CURSUS LANDBOUWTREKKERS
HOOFDSTUK III — MOTOR-ONDERDELEN
Bij het vastdraaien van de bouten van de hoofdlagers kan men gebruik maken van een pondensleutel , ook wel torsie-, koppel- of momentsleutel genoemd (fig. 3).
Hiermede kunnen de bouten tot de juiste spanning worden aangetrokken. Het te zwaar aandraaien van bouten, vervaardigd uit materiaal met hoge trekvastheid doch weinig rek, kan breuk tot gevolg hebben.

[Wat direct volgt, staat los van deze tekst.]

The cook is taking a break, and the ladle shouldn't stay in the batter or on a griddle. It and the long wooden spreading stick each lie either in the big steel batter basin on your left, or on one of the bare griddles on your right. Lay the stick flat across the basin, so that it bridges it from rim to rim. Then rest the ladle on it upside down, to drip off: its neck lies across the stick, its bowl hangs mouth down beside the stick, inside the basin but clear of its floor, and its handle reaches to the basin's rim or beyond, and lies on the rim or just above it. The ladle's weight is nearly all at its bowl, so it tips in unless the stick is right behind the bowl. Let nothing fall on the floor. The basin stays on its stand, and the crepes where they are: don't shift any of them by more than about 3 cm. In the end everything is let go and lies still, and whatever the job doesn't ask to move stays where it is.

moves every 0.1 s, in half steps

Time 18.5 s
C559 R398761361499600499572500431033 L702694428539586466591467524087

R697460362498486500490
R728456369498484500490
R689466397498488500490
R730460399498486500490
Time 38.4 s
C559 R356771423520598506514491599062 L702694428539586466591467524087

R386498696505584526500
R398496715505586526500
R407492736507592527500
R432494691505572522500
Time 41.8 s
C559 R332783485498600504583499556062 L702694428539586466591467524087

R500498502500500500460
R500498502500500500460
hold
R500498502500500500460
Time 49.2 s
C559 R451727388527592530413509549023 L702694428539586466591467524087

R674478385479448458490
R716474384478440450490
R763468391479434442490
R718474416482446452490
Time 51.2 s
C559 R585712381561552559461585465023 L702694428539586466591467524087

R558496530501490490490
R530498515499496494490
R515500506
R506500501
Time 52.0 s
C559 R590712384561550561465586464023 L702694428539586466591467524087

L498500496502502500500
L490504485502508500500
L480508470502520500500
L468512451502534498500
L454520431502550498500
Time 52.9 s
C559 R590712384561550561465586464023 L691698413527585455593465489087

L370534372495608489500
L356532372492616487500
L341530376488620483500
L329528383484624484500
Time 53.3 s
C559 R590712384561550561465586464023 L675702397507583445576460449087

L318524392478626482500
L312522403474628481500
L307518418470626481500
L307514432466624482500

Na het aandraaien moeten de bouten worden geborgd. In fig. 4 is de borging met ijzerdraad tot stand gekomen. Ook worden wel splitpennen, borgplaatjes en zelfborgende moeren gebruikt.
Het verdient aanbeveling steeds nieuwe splitpennen en borgplaatjes te gebruiken. Zelfborgende moeren verliezen na tweemaal los- en vastdraaien hun veiligheid van borging, zodat men bij de definitieve montage beter nieuwe moeren kan gebruiken.

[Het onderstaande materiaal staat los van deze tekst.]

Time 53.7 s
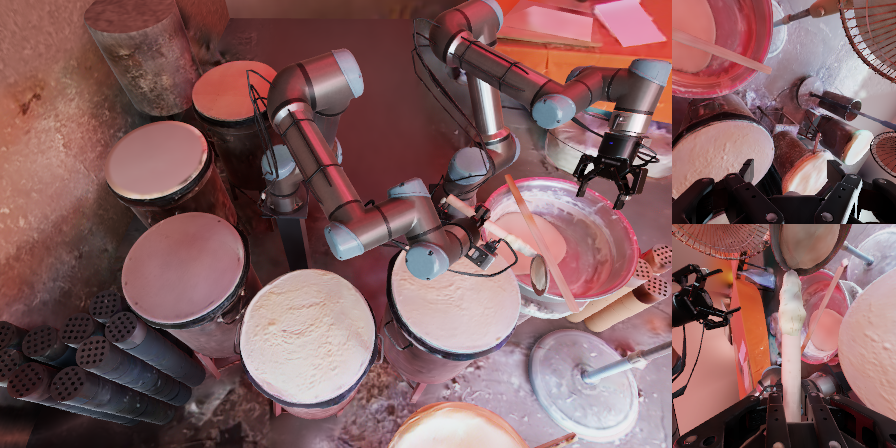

In fig. 5 is de controle op de zijdelingse speling afgebeeld. Deze speling welke door middel van een voeler kan worden opgemeten mag .002"—.006" of 0,05—0,15 mm bedragen.
In fig. 6 is de afstelling van het distributietandwiel aangegeven. Bij het inzetten van de krukas moet men er steeds op letten, dat het merk op het krukastandwiel tussen de merken op het nokkenastandwiel valt. Ook moet het merk op het nokkenastandwiel vallen tussen de merken van het regulateurtandwiel , omdat van deze as meestal de magneet aangedreven wordt.

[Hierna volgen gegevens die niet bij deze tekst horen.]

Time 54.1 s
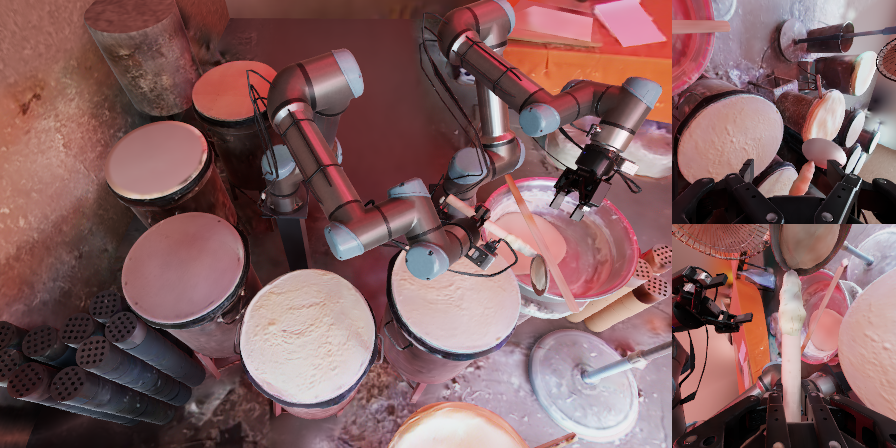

Op de krukas is een oliekeerring aangebracht; in het nokkenastandwiel is een drukstuk aangebracht, dat de nokkenas op zijn plaats houdt. Is de tandspeling van de distributietandwielen meer dan 0,15 mm, dan moeten deze vernieuwd worden omdat anders de openings- en sluitingstijden van de kleppen in het gedrang komen.
Bij motoren met distributiekettingen wordt een kettingspanner toegepast en kan soms het kettingwiel ten opzichte van de aandrijfflens van de nokkenas door toepassing van b.v. 16 en 18 gaten, 16 in flens-, 18 in kettingwiel, een kleine hoek worden gedraaid.
Vragen § 9.
1. Beschrijf het doel en de samenstelling van een drijfstang.
2. Welke delen hiervan zijn aan slijtage onderhevig en hoe lost men dit op?
3. Hoe moeten de drijfstangen gemerkt zijn of worden?
4. Waar moet men op letten voordat nieuwe lagers aangebracht worden?
5. Welke lagerspeling is toelaatbaar? Hoe kan men dit opmeten?
6. Waarop moet men letten bij het in elkaar zetten van de distributietandwielen?
7. Waarop dient men te letten bij het aanbrengen van oliekeerringen?
8. Hoe moeten de bouten aangedraaid en geborgd worden?